ヴェネツィアに到着して一晩。この日から本格的に水の都を散策します。

リド島からヴァポレットで本島に移動

国の内外を問わず、どこかを訪れるときにはその場所の歴史を知っているとより重層的に見ることができます。もちろん、ただその風景を見て自らの直感に任せて美しさを堪能する楽しみもありますが、ことヴェネツィアに関してはその歴史的背景を少しでも知っていると面白さは何倍にも増すでしょう。

ヴェネツィアの歴史はヴェネツィア共和国の歴史と言えます。西暦840年に自治が認められてから、1797年にナポレオン・ボナパルトによって滅ばされるまでの約1000年、歴史上もっとも長く存在した共和国です。

共和国の元首はドージェと呼ばれました。総督等と訳されることもあります。ドージェは貴族による選挙によって選出された終身制の元首です。貴族によって選出された新ドージェは、正式に就任する前にヴェネツィア市民によって承認される必要がありました。それは極めて形式的な営みではありましたが、共和国としての名分を維持するには必要不可欠な手続きでもあったのです。

ドージェは万能な独裁者ではありませんでした。彼には多くの制約が課され、独断で政務を遂行することは許されませんでした。国政はいくつかの委員会によって運営されてきたのです。

そのドージェの邸宅であり、政庁であったのがサン・マルコ寺院に隣接するドゥカーレ宮殿です。今日ではヴェネツィア市民美術館財団が運営する美術館として公開されています。

サン・マルコの鐘楼(左)とドゥカーレ宮殿(右)

ヴァカンスシーズンでは入場列が伸びるそうですが、年末の朝一ということもあり、すんなりと入場できました。

ドゥカーレ宮殿はまず8世紀に建造され、12~16世紀に今日残る姿に改修されました。

宮殿は中庭を囲むように作られています。この中には井戸が二つ。雨水を敷石から地中に浸み込ませ、濾過した水をくみ上げられる仕組みになっています。海水の上にある都では、このようにして飲み水を確保していました。

西洋と東洋を結ぶ地中海貿易の中心地、その莫大な利益で繁栄した共和国の政庁です。政治の場であると同時に外交の場でもあったドゥカーレ宮殿は、その力を見せつけるかのように煌びやかな装飾が各所に施されています。

一番広い部屋は大評議会(最高議会)の間。ヴェネツィアの全貴族による議会を行うための広間です。柱が一本もない部屋としては、欧州最大規模の広さを誇り、最大2000人を収容することが可能だそうです。それは議会と呼ぶにはあまりにも規模が大きく、しばしば形式的なものになったであろうことは想像に難くありません。

大評議会の間

ドゥカーレ宮殿と小運河を挟んだ対岸には牢獄があり、これも現在では立派な観光資源となっています。
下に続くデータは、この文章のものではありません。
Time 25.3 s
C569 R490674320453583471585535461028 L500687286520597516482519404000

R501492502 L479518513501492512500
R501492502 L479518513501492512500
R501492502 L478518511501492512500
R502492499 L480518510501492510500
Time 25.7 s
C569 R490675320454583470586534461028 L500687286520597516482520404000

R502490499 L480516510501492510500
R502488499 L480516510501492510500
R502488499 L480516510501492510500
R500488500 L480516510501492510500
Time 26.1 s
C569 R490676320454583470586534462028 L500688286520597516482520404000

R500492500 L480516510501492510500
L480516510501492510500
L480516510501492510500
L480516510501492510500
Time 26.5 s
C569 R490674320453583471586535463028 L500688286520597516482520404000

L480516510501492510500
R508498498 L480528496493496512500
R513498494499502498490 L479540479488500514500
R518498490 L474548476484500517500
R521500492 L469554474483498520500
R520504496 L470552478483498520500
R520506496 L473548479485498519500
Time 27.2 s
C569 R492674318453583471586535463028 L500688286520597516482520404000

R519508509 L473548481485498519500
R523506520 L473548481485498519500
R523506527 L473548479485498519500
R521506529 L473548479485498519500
ドゥカーレ宮殿で裁かれた罪人は、小運河の上にかかる橋を渡り、この窓のない牢獄に収監されました。その橋の窓から見る「最後の景色」に多くの咎人がため息を漏らしたことから、「ため息橋」と呼ばれています。

ため息橋外観

在りし日の共和国の繁栄と、罪を犯した人の絶望。ドゥカーレ宮殿を見て回るには、なかなか気力と体力を必要とします。